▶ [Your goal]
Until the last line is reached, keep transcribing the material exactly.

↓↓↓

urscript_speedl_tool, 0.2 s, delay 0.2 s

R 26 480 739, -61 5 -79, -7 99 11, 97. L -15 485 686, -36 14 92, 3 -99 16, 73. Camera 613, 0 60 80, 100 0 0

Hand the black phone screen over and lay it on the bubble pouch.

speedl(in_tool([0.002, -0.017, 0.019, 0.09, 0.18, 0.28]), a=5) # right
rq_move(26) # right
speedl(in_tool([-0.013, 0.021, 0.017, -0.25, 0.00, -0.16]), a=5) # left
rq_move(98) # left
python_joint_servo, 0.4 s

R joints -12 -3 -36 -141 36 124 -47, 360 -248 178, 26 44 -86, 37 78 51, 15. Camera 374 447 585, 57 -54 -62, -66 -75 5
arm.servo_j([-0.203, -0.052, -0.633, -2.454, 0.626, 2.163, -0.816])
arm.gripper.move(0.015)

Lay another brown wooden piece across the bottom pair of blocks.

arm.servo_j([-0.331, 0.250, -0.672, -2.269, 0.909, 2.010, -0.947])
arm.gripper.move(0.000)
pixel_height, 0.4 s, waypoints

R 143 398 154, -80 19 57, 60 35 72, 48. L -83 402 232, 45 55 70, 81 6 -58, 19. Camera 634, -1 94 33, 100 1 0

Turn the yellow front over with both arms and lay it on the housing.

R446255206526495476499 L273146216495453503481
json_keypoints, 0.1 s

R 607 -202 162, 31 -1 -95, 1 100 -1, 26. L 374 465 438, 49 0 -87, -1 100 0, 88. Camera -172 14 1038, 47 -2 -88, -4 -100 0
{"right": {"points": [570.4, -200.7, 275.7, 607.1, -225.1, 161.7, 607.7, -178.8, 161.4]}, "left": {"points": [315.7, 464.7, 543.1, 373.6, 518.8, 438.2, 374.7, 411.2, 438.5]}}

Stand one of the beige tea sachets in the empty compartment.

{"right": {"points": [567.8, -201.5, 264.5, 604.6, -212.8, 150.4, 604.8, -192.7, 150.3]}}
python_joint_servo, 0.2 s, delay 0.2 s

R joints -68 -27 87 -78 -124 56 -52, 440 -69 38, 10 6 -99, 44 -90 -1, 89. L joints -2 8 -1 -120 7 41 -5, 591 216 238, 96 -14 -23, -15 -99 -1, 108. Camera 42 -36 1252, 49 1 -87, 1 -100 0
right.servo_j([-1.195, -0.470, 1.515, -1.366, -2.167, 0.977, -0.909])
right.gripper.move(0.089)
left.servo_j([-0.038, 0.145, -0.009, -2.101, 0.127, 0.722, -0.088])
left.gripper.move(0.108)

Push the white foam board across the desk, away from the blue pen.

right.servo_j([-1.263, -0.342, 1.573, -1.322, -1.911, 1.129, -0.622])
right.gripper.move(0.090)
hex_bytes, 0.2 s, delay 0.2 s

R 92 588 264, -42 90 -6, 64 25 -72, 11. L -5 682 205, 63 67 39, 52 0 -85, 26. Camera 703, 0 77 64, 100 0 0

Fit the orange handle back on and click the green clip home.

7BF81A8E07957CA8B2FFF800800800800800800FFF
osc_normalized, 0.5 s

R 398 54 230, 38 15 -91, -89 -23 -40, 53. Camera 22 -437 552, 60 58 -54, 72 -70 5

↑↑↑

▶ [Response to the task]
urscript_speedl_tool, 0.2 s, delay 0.2 s

R 26 480 739, -61 5 -79, -7 99 11, 97. L -15 485 686, -36 14 92, 3 -99 16, 73. Camera 613, 0 60 80, 100 0 0

Hand the black phone screen over and lay it on the bubble pouch.

speedl(in_tool([0.002, -0.017, 0.019, 0.09, 0.18, 0.28]), a=5) # right
rq_move(26) # right
speedl(in_tool([-0.013, 0.021, 0.017, -0.25, 0.00, -0.16]), a=5) # left
rq_move(98) # left
python_joint_servo, 0.4 s

R joints -12 -3 -36 -141 36 124 -47, 360 -248 178, 26 44 -86, 37 78 51, 15. Camera 374 447 585, 57 -54 -62, -66 -75 5
arm.servo_j([-0.203, -0.052, -0.633, -2.454, 0.626, 2.163, -0.816])
arm.gripper.move(0.015)

Lay another brown wooden piece across the bottom pair of blocks.

arm.servo_j([-0.331, 0.250, -0.672, -2.269, 0.909, 2.010, -0.947])
arm.gripper.move(0.000)
pixel_height, 0.4 s, waypoints

R 143 398 154, -80 19 57, 60 35 72, 48. L -83 402 232, 45 55 70, 81 6 -58, 19. Camera 634, -1 94 33, 100 1 0

Turn the yellow front over with both arms and lay it on the housing.

R446255206526495476499 L273146216495453503481
json_keypoints, 0.1 s

R 607 -202 162, 31 -1 -95, 1 100 -1, 26. L 374 465 438, 49 0 -87, -1 100 0, 88. Camera -172 14 1038, 47 -2 -88, -4 -100 0
{"right": {"points": [570.4, -200.7, 275.7, 607.1, -225.1, 161.7, 607.7, -178.8, 161.4]}, "left": {"points": [315.7, 464.7, 543.1, 373.6, 518.8, 438.2, 374.7, 411.2, 438.5]}}

Stand one of the beige tea sachets in the empty compartment.

{"right": {"points": [567.8, -201.5, 264.5, 604.6, -212.8, 150.4, 604.8, -192.7, 150.3]}}
python_joint_servo, 0.2 s, delay 0.2 s

R joints -68 -27 87 -78 -124 56 -52, 440 -69 38, 10 6 -99, 44 -90 -1, 89. L joints -2 8 -1 -120 7 41 -5, 591 216 238, 96 -14 -23, -15 -99 -1, 108. Camera 42 -36 1252, 49 1 -87, 1 -100 0
right.servo_j([-1.195, -0.470, 1.515, -1.366, -2.167, 0.977, -0.909])
right.gripper.move(0.089)
left.servo_j([-0.038, 0.145, -0.009, -2.101, 0.127, 0.722, -0.088])
left.gripper.move(0.108)

Push the white foam board across the desk, away from the blue pen.

right.servo_j([-1.263, -0.342, 1.573, -1.322, -1.911, 1.129, -0.622])
right.gripper.move(0.090)
hex_bytes, 0.2 s, delay 0.2 s

R 92 588 264, -42 90 -6, 64 25 -72, 11. L -5 682 205, 63 67 39, 52 0 -85, 26. Camera 703, 0 77 64, 100 0 0

Fit the orange handle back on and click the green clip home.

7BF81A8E07957CA8B2FFF800800800800800800FFF
osc_normalized, 0.5 s

R 398 54 230, 38 15 -91, -89 -23 -40, 53. Camera 22 -437 552, 60 58 -54, 72 -70 5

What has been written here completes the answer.